In this shot, the TQ time is automatically labeled around 0.511 s, which is at the onset of a sawtooth or small thermal collapse. I manually labeled the TQ onset around 0.514 s, which is the main thermal quench according to ECE (second panel) and the Ip spike (first panel). Again, I don't think that is 3 ms early label for the TQ is too bad. Using t_disrupt may be worse for some workflows as it is clearly after the disruption onset. If using t_disrupt, the user risks leaking disruption information into their disruption prediction model.

Most late label

Here a very strong SXR recombination spike coupled with a long delay between the Ip spike and when Ip crashes causes a late label. The TQ onset is not much better than t_disrupt, but it's also not worse.

Timing

I timed various steps of the TQ labeler. It can be slow for disruptive shots from 2012-2016. Note that for 2005 shots, the SXR was digitized at 5 kHz, not 250 kHz, so the algorithm is faster. Reading all 38 chords from MDSplus is a bottleneck. I tried using MDSplus's getMany() function to read the chords in one batch call; however, that was slower. For non-disruptive shots, the algorithm is fast because it immediately returns NaNs if t_disrupt is 0.

Timing averages for 2005 shots
Reading MDSplus: 0.20789 s
Calculating autocorrelation: 0.0264536 s
Butterworth Filter: 0.00573944 s
Finding TQ: 0.000120203 s
Total: 0.242485 s

Timing averages for 2012-2016 shots
Reading MDSplus: 3.87387 s
Calculating autocorrelation: 0.0920277 s
Butterworth Filter: 0.194109 s
Finding TQ: 0.00131993 s
Total: 4.16501 s

[hwietfeldt]

@yumouwei @AlexSaperstein

Once we are satisfied with the method and testing, I'll clean up the method and turn the draft PR into a normal PR.

[yumouwei]

I refactored the lines for retrieving the SXR chords and doing the autocorrelation check. Can you double-check and make sure this method still behaves the same?

[yumouwei]

@hwietfeldt can you fill in these references?

[hwietfeldt]

I reproduced the previous test results with your new commits (see the below plot).
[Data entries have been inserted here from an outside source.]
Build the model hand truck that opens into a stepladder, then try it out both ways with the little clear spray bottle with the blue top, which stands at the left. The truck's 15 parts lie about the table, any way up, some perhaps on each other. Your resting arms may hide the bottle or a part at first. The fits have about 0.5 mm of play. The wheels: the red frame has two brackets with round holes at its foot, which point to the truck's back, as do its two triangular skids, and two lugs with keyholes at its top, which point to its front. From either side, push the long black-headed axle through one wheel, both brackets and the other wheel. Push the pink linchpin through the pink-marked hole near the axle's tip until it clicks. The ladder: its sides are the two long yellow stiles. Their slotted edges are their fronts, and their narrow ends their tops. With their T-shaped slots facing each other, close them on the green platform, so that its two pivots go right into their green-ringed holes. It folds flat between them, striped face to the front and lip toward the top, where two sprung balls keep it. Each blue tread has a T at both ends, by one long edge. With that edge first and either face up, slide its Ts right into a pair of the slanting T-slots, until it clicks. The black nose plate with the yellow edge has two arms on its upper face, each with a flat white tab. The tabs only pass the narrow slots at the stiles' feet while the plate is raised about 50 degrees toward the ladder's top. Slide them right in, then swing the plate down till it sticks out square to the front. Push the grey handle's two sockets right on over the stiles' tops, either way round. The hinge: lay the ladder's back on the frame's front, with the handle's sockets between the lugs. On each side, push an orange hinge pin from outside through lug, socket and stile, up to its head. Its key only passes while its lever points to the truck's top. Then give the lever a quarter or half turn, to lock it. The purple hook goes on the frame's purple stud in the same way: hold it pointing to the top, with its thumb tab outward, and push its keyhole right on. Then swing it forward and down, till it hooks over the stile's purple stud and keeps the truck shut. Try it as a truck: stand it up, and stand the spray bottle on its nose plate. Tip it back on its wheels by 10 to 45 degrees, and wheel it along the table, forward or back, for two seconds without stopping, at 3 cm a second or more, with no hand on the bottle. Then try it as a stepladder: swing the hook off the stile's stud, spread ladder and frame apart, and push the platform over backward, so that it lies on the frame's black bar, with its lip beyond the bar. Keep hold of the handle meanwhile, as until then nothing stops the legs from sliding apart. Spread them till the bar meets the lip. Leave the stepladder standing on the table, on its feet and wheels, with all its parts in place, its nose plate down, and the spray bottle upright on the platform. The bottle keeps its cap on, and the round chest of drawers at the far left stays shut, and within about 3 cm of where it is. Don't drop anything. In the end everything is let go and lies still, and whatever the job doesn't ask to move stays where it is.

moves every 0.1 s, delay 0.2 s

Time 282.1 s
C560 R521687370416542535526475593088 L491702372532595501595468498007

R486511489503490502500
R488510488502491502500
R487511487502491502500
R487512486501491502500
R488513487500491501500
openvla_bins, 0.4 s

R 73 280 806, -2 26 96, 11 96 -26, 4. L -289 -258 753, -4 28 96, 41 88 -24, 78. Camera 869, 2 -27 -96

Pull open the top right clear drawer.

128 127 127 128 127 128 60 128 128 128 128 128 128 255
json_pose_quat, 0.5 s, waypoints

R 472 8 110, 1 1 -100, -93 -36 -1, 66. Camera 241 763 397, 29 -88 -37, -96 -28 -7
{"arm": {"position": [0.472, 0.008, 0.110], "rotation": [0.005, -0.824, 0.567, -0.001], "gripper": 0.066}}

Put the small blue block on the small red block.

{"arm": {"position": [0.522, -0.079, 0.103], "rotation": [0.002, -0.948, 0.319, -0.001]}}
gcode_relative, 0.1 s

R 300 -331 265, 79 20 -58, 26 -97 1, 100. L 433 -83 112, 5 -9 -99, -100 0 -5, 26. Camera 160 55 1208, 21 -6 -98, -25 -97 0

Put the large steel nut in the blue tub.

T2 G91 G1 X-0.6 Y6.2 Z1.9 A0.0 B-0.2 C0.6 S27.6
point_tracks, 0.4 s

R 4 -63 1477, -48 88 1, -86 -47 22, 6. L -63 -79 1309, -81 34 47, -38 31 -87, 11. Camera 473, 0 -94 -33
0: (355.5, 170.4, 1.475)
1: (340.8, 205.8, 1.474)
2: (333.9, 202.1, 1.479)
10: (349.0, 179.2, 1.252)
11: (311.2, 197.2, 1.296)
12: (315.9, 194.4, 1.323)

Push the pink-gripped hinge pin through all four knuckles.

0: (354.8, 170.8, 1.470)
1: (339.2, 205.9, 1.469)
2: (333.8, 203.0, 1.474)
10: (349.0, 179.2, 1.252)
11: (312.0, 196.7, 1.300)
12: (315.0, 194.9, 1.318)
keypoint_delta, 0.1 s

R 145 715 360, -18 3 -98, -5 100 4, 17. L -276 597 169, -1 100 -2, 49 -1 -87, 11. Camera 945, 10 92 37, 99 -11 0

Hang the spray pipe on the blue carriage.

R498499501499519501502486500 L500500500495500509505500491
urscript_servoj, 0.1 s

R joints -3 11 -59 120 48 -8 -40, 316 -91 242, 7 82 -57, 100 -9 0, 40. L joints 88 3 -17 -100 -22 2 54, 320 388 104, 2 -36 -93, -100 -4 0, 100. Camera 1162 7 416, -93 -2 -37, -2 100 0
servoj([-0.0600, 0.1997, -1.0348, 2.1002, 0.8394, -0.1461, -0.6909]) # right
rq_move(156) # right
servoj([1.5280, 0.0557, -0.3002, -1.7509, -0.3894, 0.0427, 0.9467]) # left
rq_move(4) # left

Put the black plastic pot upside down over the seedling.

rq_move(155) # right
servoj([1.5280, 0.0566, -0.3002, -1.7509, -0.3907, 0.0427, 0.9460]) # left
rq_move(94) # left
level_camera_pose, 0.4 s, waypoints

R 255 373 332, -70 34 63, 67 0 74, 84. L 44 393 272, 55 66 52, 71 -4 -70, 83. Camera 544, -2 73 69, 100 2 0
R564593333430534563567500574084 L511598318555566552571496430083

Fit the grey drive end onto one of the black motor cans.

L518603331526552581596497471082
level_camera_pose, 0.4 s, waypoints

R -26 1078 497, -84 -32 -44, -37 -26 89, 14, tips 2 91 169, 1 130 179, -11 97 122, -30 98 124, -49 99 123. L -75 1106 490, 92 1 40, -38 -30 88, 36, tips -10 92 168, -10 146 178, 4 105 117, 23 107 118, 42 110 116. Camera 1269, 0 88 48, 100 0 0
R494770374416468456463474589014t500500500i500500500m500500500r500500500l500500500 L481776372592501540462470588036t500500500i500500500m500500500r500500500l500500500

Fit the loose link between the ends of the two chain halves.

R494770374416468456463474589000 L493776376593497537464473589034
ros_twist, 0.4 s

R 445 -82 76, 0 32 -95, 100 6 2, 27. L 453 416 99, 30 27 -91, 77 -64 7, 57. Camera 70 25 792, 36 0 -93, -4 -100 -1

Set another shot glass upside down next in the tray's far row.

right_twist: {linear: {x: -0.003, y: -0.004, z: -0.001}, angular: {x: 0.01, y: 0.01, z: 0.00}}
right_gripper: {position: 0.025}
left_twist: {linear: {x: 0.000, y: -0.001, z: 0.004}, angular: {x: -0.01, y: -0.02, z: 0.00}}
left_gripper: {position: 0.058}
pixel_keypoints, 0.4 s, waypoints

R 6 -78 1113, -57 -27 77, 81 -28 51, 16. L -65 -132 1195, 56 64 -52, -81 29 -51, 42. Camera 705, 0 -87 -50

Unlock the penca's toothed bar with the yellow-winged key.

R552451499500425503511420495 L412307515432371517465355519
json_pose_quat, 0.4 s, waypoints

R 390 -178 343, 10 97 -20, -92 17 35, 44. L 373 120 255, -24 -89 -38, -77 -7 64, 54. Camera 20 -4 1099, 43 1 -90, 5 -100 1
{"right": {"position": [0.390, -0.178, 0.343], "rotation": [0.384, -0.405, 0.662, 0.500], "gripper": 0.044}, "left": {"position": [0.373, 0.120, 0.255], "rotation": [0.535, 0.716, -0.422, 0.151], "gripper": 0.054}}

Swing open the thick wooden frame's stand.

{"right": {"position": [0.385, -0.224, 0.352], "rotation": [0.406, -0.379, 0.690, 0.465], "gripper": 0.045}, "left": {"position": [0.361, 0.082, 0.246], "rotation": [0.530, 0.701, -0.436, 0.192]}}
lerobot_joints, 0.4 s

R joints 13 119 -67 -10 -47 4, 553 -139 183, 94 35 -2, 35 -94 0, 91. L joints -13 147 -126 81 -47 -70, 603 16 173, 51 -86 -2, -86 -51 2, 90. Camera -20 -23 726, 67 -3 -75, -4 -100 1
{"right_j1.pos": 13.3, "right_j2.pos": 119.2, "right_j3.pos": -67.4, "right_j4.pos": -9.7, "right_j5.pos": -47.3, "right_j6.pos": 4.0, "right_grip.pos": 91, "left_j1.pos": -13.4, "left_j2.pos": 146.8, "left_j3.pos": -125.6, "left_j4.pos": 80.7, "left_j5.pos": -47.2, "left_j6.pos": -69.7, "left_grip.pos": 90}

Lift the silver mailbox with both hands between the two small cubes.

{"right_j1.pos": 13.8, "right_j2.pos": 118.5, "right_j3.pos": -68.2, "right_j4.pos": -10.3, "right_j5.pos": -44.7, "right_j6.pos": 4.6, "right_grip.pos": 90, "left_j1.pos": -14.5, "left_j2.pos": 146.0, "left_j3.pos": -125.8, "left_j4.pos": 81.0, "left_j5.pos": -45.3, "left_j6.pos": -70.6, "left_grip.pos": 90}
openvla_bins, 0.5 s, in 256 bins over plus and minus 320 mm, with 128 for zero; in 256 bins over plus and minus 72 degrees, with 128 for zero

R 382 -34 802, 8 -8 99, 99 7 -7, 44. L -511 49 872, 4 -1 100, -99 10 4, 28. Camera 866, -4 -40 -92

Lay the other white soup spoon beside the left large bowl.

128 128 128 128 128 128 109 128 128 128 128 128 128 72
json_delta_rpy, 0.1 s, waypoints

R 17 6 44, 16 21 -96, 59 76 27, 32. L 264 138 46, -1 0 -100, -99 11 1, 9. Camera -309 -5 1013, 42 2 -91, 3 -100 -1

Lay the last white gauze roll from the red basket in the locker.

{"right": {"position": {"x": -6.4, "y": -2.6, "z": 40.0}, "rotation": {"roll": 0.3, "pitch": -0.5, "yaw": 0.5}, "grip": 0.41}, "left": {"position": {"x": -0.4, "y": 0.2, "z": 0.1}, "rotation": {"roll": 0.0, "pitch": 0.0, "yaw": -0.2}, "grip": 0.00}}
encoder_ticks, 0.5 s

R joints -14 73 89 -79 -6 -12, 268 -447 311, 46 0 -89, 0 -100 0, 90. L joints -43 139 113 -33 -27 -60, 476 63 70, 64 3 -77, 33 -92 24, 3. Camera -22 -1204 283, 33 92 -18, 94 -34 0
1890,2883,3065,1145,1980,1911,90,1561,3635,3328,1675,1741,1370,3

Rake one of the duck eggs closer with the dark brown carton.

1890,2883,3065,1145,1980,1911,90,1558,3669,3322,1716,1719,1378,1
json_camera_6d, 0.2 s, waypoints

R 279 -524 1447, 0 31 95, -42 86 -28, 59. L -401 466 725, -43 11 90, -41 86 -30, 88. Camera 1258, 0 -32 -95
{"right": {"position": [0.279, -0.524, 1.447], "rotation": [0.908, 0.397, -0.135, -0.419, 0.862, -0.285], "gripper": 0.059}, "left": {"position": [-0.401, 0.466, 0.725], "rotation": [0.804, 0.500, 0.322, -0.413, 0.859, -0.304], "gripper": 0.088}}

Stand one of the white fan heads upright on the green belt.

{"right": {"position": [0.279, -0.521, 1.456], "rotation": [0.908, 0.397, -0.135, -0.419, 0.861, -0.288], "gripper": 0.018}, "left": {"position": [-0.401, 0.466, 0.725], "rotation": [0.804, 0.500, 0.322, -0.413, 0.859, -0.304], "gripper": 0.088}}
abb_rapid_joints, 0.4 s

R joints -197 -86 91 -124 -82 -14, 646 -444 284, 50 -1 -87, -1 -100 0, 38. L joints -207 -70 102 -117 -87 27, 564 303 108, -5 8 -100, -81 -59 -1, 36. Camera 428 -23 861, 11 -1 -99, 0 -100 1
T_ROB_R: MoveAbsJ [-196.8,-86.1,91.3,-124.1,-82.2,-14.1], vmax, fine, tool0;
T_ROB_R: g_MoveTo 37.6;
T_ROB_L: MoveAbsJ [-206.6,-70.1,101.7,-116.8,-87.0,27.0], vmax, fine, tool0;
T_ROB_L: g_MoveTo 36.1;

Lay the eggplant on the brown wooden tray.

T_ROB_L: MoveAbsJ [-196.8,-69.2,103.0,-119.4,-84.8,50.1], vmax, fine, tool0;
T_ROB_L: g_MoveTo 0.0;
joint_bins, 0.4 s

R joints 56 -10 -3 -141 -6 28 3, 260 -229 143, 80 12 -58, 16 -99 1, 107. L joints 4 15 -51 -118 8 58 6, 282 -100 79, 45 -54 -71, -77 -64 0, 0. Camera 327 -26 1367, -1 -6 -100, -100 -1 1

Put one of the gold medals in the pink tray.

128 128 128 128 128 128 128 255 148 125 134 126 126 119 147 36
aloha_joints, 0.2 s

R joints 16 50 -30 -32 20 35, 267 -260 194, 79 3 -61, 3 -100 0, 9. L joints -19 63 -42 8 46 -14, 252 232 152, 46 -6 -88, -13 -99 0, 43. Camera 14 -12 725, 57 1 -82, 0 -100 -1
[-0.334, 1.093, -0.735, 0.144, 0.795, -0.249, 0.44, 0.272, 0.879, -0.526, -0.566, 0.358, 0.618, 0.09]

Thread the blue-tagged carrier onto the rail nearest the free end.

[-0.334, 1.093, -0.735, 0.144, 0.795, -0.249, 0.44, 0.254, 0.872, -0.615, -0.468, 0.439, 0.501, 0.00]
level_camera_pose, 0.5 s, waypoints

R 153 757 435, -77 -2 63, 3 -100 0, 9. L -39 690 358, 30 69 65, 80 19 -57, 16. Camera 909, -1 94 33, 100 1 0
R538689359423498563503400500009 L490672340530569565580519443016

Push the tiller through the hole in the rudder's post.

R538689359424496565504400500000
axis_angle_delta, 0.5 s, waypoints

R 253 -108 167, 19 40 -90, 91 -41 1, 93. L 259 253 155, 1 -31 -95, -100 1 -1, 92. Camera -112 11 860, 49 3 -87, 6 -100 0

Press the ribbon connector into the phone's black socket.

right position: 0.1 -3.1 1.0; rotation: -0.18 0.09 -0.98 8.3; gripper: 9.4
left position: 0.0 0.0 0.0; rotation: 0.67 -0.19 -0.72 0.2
I'll add the references soon.

[hwietfeldt]

Note the similar plot from the initial comment on the PR was from a slightly outdated version, so the results of the 'Old' are a bit better than the test results of the plot in the initial comment. 'Old' refers to the test results of the latest version prior to William's commits, and 'New' is using the version after William's commits. They agree perfectly, so the method behaves the same before and after William's refactoring.

[yumouwei]

@hwietfeldt can you put this plot and the comments in the main thread? This comment thread will be collapsed once we hit "resolve conversation"

[AlexSaperstein]

Things look good to me. I checked the TQ labels against the manual labels i did for the 100 flattop shots from ramping analysis and the labels for the most part look much better than the automated t_disrupt (CQ time) labels

The caveat is that within this dataset there are more examples where the TQ is labeled more than 1 ms beyond the manual label (31 out of the 100 cases). However, after manually inspecting several of the outlier cases, it seems that many of their manual labels were maybe just a little too early, with the automatic TQ label appearing more appropriate.

As a result, it looks to me like these labels are pretty good!

[hwietfeldt]

I reproduced the previous test results with William's new commits. Note the similar plot from the initial comment on the PR was from a slightly outdated version, so the results of the 'Old' are a bit better than the test results of the plot in the initial comment. 'Old' refers to the test results of the latest version prior to William's commits, and 'New' is using the version after William's commits. They agree perfectly, so the method behaves the same before and after William's refactoring.

[hwietfeldt]

I added the references and a sentence describing the accuracy of the labeler to the docstring. I also merged the latest few commits from dev. I reran my testing scripts, reproducing the above plot, this time with 'Old' being the results after William's commits and 'New' being after merging the latest commits from dev, so the labeler works as before.